Lord Helmsley is very fond of shooting; he prefers grouse-driving to any other form of sport with the gun, and after that, walking up partridges. He is also a stalker.

He is not a great fisherman, but sometimes throws a fly on the Rye, which trout-stream runs through Duncombe Park. He has not played much polo since he left Oxford, having had many demands upon his time; and an occasional game is all he has been able to play during the last three seasons.
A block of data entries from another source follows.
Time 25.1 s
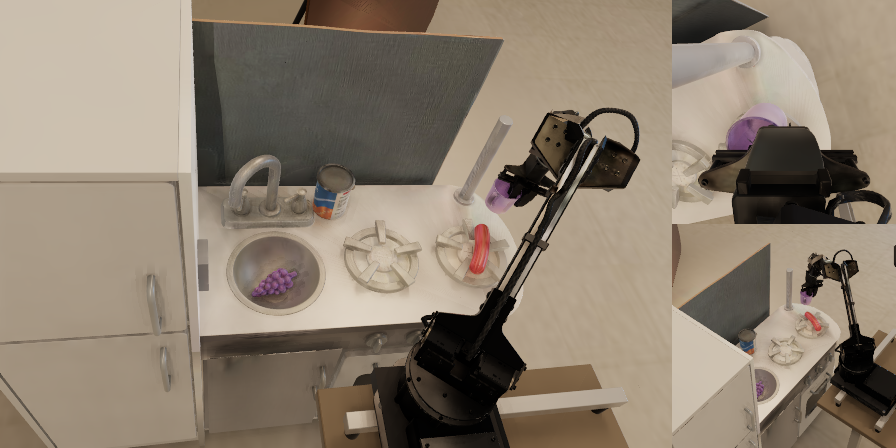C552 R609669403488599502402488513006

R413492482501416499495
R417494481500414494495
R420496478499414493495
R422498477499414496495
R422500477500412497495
Lord Helmsley takes a great interest in every department of horse breeding, more especially in the breeding of hunters and polo ponies; he is greatly interested in the work of the Polo and Riding Pony Society. He represents the Thirsk and Malton Division of Yorkshire in the Conservative interest, having been elected at the General Election of 1906.

Sport at Westminster.

“When George the Third was King” used to be a favourite expression amongst my elders when I was a boy, as denoting the many wonderful events which occurred during the first twenty years of the last century, and which terminated that long and glorious reign. Since then the Victorian Era has come and gone, eclipsing in every way the glories of its longest predecessor, and handing down to this twentieth century a record which, as regards sport alone, is vastly in advance of all others, so much so that although we of the elder generation naturally are wont to enlarge occasionally on the greatness of the past, it has to be admitted in our candid moments that our ideas and ideals have been swept away, and can never again be used, except as ancient milestones on the road to Parnassus.

It would seem, however, that thus early in our twentieth century it is destined that a halt should be cried. The why and the wherefore of which it is not befitting that your pages should discuss, except in its one aspect, that of sport, yet, in truth, even sport cannot wholly be dissevered from the growth of democracy, which, for good or evil, has come like a March wind, untempered by sunshine, obliterating bright prospects of spring and summer happiness, foreboding a season of disappointment.

We many of us remember when on the last Tuesday in May, the Prime Minister rising in his place in Parliament moved the adjournment of the House of Commons over the Derby day, and the motion was agreed to nem. con. Our annual classic race at Epsom was a recognised holiday for our legislators. Lord Palmerston was never happier than when, as Premier, he was shaking off the cobwebs of office on this occasion; his horses more than once being competitors in the great race, and once he was second for it. Lord Derby also led his faithful Commons to Epsom, and almost carried off the Blue Ribband. Lord Beaconsfield, when Mr. Disraeli, followed the same practice, and I think it was Mr. Gladstone who first encountered dissentients to this motion. At first the minority of “noes” was an insignificant one, yet it grew, and Gladstone himself not being a sportsman, he soon gave way, and joined the “noes.” Thus the House of Commons has long come to disregard the call of “off to the Derby!” and who in the present Parliament would be bold enough to even raise the question?

In France the President of the Republic leads the way in pompous style to see the great Prix de Paris contested, and most popularly is he welcomed there by citizens of all classes. Why have we as a national community fallen away from a traditional custom?

More Parliamentary days are wasted in almost useless discussion than were wont to be claimed and given to this one day of distinguished sport. Our Gracious King is always present, the noblest patron of all. He must feel the enforced absence of his elected legislators. Painful as it is to admit the fact, we are now, nationally, handed over to people who not only decry sport, but rejoice in its possible overthrow. Some call them “faddists,” but they are worse, they are, many of them, at heart socialists—social democrats, whose aim and object it is to crush or set at naught the pleasures of those whom they are pleased to think are the class that stand between them and the enjoyment of advantages which all should enjoy alike, whether they have legitimately become entitled to them or not.